While in the vicinity, introduced a session
suppress_costly_diagnostics counter, which is used to suppress
levenshtein suggestions for optional/sufficient probe points.
These probe points are expected to fail, and no messages will
be printed for them anyway, so the levenshtein stuff was a pure
waste. stap -p2 run time time for scripts like
David Smith [Thu, 14 Jun 2018 18:18:24 +0000 (13:18 -0500)]
No longer run the http server as 'root'.
* httpd/backends.cxx (container_backend::generate_module): Handle python
versions correctly.

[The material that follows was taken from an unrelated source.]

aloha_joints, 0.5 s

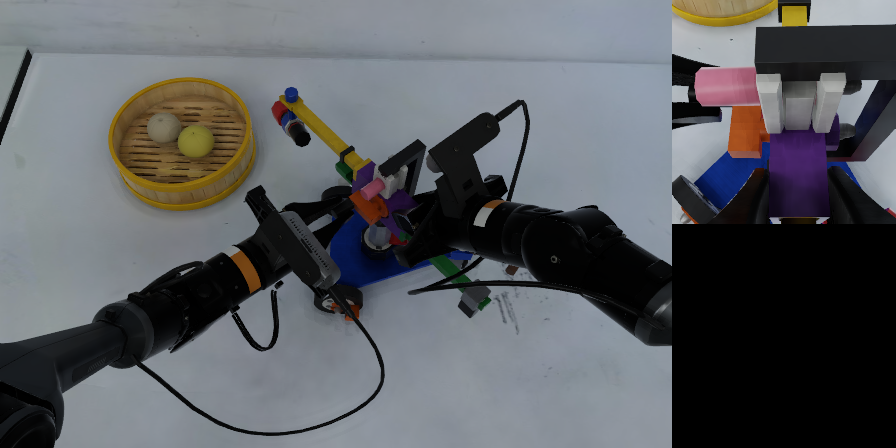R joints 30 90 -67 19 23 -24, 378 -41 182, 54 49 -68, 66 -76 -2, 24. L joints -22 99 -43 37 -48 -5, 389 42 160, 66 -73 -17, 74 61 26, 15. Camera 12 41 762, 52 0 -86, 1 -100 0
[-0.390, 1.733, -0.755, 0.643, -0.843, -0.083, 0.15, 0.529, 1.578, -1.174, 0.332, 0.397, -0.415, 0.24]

Add "sudo" to all "buildah" command lines.
* httpd/main.cxx (main): Make sure we're not running as root.
* testsuite/lib/systemtap.exp (systemtap_check_users): Check for the
'stap-server' user.
* testsuite/lib/http_server.exp: Start the http server as the
'stap-server' user, not root.
* configure.ac: Add defines to determine if python 2 and python 3 exist on
the system.
* httpd/Makefile.am: Installs sudoers rule file.
* configure: Regenerated.
* config.in: Ditto.
* httpd/Makefile.in: Ditto.
* util.cxx (get_distro_info): Fixed bug where the version number and
release number got combined.
* httpd/stap-server.sudoers: New file.